With support from the Agency for Healthcare Research and Quality (HS06468 and National Research Service Award fellowship F32 HS00135), Pneumonia PORT principal investigator Wishwa N. Kapoor, M.D., M.P.H., Eric M. Mortensen, M.D., M.Sc., of the University of Pittsburgh, and their colleagues used a five-member review panel to analyze all deaths (two panel members each time) of 944 outpatients and 1,343 inpatients within 90 days of pneumonia diagnosis. A total of 208 patients (9 percent) died within 90 days. Death was pneumonia-related in 53 percent of the deaths.

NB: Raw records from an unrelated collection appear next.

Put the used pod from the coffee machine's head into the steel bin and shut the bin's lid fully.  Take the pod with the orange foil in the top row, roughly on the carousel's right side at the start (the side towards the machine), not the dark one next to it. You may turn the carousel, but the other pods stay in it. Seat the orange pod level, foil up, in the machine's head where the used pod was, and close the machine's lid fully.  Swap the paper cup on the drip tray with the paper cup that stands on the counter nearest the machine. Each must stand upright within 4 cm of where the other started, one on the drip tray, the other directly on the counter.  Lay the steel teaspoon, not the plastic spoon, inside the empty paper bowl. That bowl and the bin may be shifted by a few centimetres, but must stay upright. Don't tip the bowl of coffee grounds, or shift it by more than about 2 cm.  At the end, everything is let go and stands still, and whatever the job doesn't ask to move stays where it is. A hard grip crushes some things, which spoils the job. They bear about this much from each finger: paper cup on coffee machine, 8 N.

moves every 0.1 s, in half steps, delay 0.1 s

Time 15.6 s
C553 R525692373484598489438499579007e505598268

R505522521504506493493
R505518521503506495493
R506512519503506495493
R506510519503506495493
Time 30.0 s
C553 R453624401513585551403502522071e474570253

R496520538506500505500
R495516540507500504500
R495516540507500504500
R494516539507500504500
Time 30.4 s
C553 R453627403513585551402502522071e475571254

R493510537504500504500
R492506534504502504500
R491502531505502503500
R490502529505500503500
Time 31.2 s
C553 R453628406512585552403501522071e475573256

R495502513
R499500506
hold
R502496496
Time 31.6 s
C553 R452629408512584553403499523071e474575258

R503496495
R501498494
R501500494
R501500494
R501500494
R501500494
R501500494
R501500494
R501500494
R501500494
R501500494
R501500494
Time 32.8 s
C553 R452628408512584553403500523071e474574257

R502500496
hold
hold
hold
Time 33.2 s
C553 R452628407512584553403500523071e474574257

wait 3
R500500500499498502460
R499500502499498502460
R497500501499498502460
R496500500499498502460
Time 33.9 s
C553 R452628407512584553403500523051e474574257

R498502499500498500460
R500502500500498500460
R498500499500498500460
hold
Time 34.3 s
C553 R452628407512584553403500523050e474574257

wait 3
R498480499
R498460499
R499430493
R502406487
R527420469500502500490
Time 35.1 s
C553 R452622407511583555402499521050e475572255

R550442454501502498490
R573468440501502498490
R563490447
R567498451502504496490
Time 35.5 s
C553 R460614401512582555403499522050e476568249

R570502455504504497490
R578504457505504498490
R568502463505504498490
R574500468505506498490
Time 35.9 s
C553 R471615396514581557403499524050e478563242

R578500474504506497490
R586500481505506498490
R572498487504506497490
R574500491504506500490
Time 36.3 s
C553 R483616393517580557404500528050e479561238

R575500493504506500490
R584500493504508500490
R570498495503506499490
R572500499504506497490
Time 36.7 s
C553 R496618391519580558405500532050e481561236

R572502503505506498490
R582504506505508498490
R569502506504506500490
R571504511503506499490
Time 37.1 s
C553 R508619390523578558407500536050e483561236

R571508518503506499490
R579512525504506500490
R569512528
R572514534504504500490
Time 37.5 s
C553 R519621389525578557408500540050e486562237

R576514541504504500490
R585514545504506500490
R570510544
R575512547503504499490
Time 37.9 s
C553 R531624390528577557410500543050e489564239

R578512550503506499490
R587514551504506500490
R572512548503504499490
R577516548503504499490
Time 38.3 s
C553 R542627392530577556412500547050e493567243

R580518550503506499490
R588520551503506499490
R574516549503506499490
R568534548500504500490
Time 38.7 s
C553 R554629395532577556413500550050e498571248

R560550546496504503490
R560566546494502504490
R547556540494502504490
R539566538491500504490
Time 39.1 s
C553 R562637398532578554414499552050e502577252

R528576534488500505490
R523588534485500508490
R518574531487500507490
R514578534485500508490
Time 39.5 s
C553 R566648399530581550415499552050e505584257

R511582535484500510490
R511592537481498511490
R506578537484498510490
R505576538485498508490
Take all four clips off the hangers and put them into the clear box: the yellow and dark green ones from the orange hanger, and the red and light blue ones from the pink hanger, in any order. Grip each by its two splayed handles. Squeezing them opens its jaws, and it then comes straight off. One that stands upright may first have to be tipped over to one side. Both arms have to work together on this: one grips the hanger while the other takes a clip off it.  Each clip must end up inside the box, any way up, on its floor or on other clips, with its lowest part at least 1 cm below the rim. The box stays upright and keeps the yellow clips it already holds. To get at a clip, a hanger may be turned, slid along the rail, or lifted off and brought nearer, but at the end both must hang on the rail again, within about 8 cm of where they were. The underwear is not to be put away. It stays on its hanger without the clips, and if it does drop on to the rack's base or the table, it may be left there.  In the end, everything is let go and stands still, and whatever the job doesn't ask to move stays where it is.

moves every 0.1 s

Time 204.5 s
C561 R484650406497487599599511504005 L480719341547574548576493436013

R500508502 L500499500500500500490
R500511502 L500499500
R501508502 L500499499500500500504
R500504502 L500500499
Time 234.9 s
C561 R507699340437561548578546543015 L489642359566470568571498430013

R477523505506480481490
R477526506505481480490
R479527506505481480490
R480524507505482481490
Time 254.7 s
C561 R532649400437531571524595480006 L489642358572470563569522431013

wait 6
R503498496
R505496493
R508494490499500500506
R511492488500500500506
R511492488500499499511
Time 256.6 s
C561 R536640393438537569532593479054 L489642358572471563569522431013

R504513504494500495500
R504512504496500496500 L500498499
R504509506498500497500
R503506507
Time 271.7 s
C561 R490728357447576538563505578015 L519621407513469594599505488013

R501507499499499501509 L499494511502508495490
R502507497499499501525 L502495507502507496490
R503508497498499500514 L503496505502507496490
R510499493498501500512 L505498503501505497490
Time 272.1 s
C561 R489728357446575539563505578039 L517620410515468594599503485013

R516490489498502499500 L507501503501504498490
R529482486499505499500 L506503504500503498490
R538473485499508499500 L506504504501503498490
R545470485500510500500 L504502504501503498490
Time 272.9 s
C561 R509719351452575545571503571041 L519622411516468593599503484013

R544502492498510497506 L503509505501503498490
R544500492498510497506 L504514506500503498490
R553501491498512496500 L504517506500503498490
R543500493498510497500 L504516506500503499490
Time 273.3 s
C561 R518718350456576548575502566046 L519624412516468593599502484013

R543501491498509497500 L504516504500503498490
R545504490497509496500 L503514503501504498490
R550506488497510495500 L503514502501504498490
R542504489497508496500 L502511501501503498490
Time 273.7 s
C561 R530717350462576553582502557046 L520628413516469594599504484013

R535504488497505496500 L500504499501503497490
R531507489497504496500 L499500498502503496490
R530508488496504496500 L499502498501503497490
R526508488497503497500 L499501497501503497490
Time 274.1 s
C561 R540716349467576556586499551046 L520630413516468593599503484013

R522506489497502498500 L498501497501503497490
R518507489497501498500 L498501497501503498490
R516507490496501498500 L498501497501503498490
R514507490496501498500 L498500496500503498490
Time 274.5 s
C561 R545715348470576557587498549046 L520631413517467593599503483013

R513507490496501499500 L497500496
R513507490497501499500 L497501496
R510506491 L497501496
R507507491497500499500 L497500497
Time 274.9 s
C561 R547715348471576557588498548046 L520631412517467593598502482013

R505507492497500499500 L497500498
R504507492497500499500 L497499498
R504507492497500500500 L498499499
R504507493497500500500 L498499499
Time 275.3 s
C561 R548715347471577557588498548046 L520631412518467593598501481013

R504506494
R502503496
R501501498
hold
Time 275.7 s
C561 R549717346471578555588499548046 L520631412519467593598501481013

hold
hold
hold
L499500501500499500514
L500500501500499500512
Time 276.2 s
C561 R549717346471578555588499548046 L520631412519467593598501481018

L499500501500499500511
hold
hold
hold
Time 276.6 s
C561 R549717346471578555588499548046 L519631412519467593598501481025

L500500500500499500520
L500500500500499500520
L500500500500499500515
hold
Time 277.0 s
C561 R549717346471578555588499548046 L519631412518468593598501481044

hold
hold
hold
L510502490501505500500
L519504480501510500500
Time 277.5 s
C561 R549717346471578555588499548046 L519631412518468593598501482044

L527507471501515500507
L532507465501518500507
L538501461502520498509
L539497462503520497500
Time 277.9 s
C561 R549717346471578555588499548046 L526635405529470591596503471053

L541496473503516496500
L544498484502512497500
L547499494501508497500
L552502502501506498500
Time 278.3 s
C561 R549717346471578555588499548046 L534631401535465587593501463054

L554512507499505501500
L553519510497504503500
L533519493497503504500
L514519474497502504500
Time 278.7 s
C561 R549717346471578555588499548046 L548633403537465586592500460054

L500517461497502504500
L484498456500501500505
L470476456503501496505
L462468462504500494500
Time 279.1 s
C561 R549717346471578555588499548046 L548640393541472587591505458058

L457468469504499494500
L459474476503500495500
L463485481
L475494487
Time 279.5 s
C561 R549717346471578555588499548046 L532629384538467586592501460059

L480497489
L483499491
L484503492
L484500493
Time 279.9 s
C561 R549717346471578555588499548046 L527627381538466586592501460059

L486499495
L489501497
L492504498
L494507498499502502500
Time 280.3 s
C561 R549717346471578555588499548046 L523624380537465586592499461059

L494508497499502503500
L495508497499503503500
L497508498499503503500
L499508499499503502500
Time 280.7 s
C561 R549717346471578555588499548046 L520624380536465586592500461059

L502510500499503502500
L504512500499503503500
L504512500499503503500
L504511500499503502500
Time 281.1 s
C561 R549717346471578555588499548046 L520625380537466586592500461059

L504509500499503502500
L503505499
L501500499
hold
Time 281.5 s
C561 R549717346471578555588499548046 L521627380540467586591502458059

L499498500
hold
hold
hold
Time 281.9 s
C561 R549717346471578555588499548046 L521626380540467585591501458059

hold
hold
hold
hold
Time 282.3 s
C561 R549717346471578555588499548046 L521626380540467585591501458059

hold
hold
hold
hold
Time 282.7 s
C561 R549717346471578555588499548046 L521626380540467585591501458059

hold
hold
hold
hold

Pneumonia-related deaths were nearly eight times as likely to occur within 30 days of pneumonia diagnosis compared with deaths unrelated to pneumonia; only 15 percent of all pneumonia-related deaths occurred after 45 days. Other factors independently associated with pneumonia-related death were hypothermia, altered mental status, elevated serum urea nitrogen level, chronic liver disease, leukopenia (reduced white blood cell count), and hypoxemia (low blood oxygen level). In contrast, factors independently associated with deaths unrelated to pneumonia were dementia, suppression of the immune system, active cancer, systolic hypotension, male sex, and multilobar pulmonary infiltrates. Older age and evidence of aspiration independently predicted both types of deaths.
See "Causes of death for patients with community-acquired pneumonia," by Dr. Mortensen, Christopher M. Coley, M.D., Daniel E. Singer, M.D., and others, in the May 13, 2002, Archives of Internal Medicine 162, pp. 1059-1064.